We also studied the scalability of our algorithm (Fig. 3). We measured the speed-up depending on the number of cores used by Spark. Our algorithm shows a sub-linear scalability, but without a big gap. The scalability is an important property for large-scale computations.

6 Real Data Study

We have experimented our decomposition in the context of CocktailFootnote 2, an interdisciplinary research project aiming to study trends and weak signals in discourses about food and health on Twitter. In order to test our decomposition on real data, we focus on french tweets revolving around COVID-19 vaccines, harvested with Hydre, a high performance plateforme to collect, store and analyze tweets [9]. The corpus contains 9 millions of tweets from the period of November 18th 2020 to January 26th 2021.

Fig. 4.
figure 4

Communication patterns in the vaccine corpus (from top to bottom): the anti-Blanquer, the conspirators/anti-government, the background speech, and a bot to measure conspiracy score of tweets

We would like to study the communication patterns in our corpus. To this end, we have built a 3-order tensor, with a dimension representing the users, another the hashtags and the last one the time (with a week granularity). For each user, we kept only the hashtags that he had used at least five times on the whole period. The size of the tensor is \(10340 \times 5469 \times 80\), with 135k non-zero elements. We have run the CP decomposition with 20 ranks.

This decomposition allowed us to discover meaningful insights on our data, some of the most interesting ranks have been represented in Fig. 4 (the accounts have been anonymised). We have a background discourse talking about lockdown and curfew, with some hashtags related to media and the French Prime Minister. It corresponds to the major actuality subjects being discussed around the vaccines.

It also reveals more subject-oriented patterns, with one being anti-Blanquer (the French Minister of Education), where accounts that seem to belong to highschool teachers use strong hashtags against the Minister (the translation of some of the hashtags are: Blanquer lies, Blanquer quits, ghost protocol, the protocol refers to the health protocol in french schools). We can identify in this pattern a strong movement of disagreement, with teachers and parents worrying about the efficiency and the applicability of the measures took to allow schools to stay open during the pandemic.

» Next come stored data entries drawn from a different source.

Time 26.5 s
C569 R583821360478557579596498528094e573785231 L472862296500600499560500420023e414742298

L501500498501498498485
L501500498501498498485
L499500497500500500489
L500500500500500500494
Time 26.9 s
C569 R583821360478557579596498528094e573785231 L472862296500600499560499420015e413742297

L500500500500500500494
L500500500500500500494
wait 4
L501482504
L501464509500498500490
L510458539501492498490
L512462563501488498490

Another pattern appears to be anti-government, with some signs of conspiracy. They use hashtags such as health dictatorship, great reset, deep state corruption, wake up, we are the people, disobey, etc. Indeed, the pandemic inspired a rise in doubt and opposition to some decisions of the government to handle the situation, that sometimes lead to conspiracy theories.

It is interesting to see that the CP decomposition is able to highlight some isolated patterns. With this capability, we identify a bot in our corpus, that quotes tweets that it judges as conspiracy-oriented, and gives them a score to measure the degree of conspiracy.

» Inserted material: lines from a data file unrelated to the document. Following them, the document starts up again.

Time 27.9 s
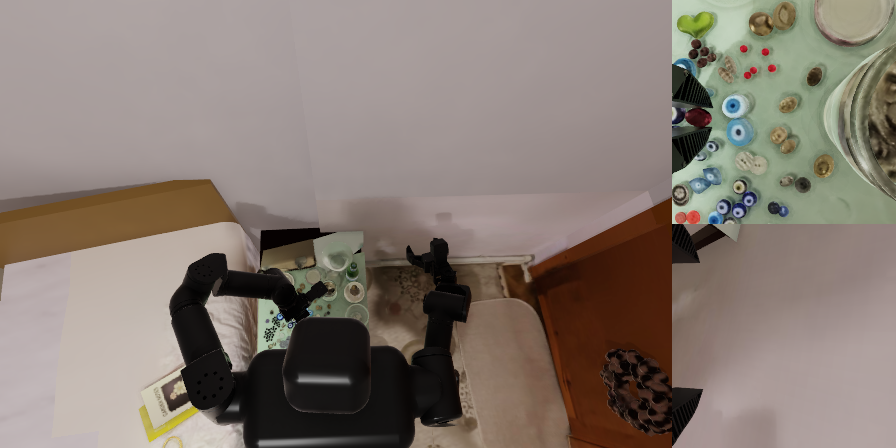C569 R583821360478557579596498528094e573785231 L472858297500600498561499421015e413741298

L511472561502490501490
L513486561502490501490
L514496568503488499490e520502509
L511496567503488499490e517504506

The CP decomposition is well-suited to real case studies. It is a great tool for our project, as it shows promising capabilities to detect patterns in data along tensor dimensions, with a good execution time. The results given by the decomposition can be easily interpreted and visualized: they can be shared with researchers in social science to specify the meaning of each rank, and thus giving valuable insights on the corpus.

7 Conclusion

We have proposed an optimized algorithm for the CP decomposition at large-scale. We have validated this algorithm with a Spark implementation, and shows that it outperforms the state of the art by several orders of magnitude. We also put data at the core of tensors, by taking care of the mapping between indexes and values without involving the user, thus allowing to focus on data and analyses. Through experiments, we proved that our library is well-suited for small to large-scale tensors, and that it can be used to run the CP decomposition on low-end computers for small and medium tensors, hence making possible a wide range of use cases.

We plan to continue our work on tensor decompositions by 1) exploring their use in social networks analyzes; 2) developing other tensor decompositions such as Tucker, HOSVD or DEDICOM; and 3) studying the impact of the choice of the norm for the scaling of the factor matrices.